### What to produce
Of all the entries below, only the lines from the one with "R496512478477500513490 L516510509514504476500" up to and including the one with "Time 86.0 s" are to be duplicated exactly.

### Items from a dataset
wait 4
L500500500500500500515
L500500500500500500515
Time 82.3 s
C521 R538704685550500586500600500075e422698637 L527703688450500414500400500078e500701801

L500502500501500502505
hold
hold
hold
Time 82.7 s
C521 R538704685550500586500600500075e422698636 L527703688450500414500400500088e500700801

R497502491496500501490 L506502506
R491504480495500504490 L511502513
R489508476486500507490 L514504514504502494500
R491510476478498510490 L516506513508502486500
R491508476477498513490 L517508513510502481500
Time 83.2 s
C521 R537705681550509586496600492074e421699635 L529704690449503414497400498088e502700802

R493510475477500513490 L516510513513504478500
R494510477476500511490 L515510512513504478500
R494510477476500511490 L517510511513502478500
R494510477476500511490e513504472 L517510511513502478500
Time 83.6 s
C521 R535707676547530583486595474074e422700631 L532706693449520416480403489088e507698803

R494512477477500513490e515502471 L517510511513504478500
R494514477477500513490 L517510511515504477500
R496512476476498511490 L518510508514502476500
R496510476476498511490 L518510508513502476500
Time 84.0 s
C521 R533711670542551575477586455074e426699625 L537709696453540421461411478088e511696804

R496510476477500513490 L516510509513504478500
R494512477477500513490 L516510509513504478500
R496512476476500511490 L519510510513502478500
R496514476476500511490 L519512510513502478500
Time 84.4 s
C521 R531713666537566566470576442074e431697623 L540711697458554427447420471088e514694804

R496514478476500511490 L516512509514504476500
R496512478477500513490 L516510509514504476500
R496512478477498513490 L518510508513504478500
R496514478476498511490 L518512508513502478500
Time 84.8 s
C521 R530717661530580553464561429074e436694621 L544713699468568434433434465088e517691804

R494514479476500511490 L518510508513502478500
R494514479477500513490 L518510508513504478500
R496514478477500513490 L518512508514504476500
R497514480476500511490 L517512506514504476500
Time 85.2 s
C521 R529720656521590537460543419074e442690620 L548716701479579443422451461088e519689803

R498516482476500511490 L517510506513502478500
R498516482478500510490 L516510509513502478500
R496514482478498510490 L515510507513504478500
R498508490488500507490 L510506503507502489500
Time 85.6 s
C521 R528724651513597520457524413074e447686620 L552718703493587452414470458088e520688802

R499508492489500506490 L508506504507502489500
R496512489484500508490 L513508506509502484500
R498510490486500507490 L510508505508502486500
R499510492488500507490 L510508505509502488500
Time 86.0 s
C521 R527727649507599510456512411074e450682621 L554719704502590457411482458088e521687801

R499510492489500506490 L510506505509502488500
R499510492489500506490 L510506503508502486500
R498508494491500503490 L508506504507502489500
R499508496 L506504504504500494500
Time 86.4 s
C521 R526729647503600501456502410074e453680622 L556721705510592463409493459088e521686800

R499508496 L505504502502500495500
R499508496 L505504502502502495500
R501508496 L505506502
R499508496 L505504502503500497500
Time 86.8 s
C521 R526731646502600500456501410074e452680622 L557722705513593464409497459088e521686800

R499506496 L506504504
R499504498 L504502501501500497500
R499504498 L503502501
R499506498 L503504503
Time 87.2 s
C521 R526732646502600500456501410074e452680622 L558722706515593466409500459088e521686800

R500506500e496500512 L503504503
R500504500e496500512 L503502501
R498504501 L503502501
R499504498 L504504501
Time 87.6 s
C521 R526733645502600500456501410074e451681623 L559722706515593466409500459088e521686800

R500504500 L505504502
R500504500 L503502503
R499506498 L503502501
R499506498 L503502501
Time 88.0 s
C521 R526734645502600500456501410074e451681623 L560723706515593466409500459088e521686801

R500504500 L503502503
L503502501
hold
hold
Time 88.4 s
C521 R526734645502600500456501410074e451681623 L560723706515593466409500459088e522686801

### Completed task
R496512478477500513490 L516510509514504476500
R496512478477498513490 L518510508513504478500
R496514478476498511490 L518512508513502478500
Time 84.8 s
C521 R530717661530580553464561429074e436694621 L544713699468568434433434465088e517691804

R494514479476500511490 L518510508513502478500
R494514479477500513490 L518510508513504478500
R496514478477500513490 L518512508514504476500
R497514480476500511490 L517512506514504476500
Time 85.2 s
C521 R529720656521590537460543419074e442690620 L548716701479579443422451461088e519689803

R498516482476500511490 L517510506513502478500
R498516482478500510490 L516510509513502478500
R496514482478498510490 L515510507513504478500
R498508490488500507490 L510506503507502489500
Time 85.6 s
C521 R528724651513597520457524413074e447686620 L552718703493587452414470458088e520688802

R499508492489500506490 L508506504507502489500
R496512489484500508490 L513508506509502484500
R498510490486500507490 L510508505508502486500
R499510492488500507490 L510508505509502488500
Time 86.0 s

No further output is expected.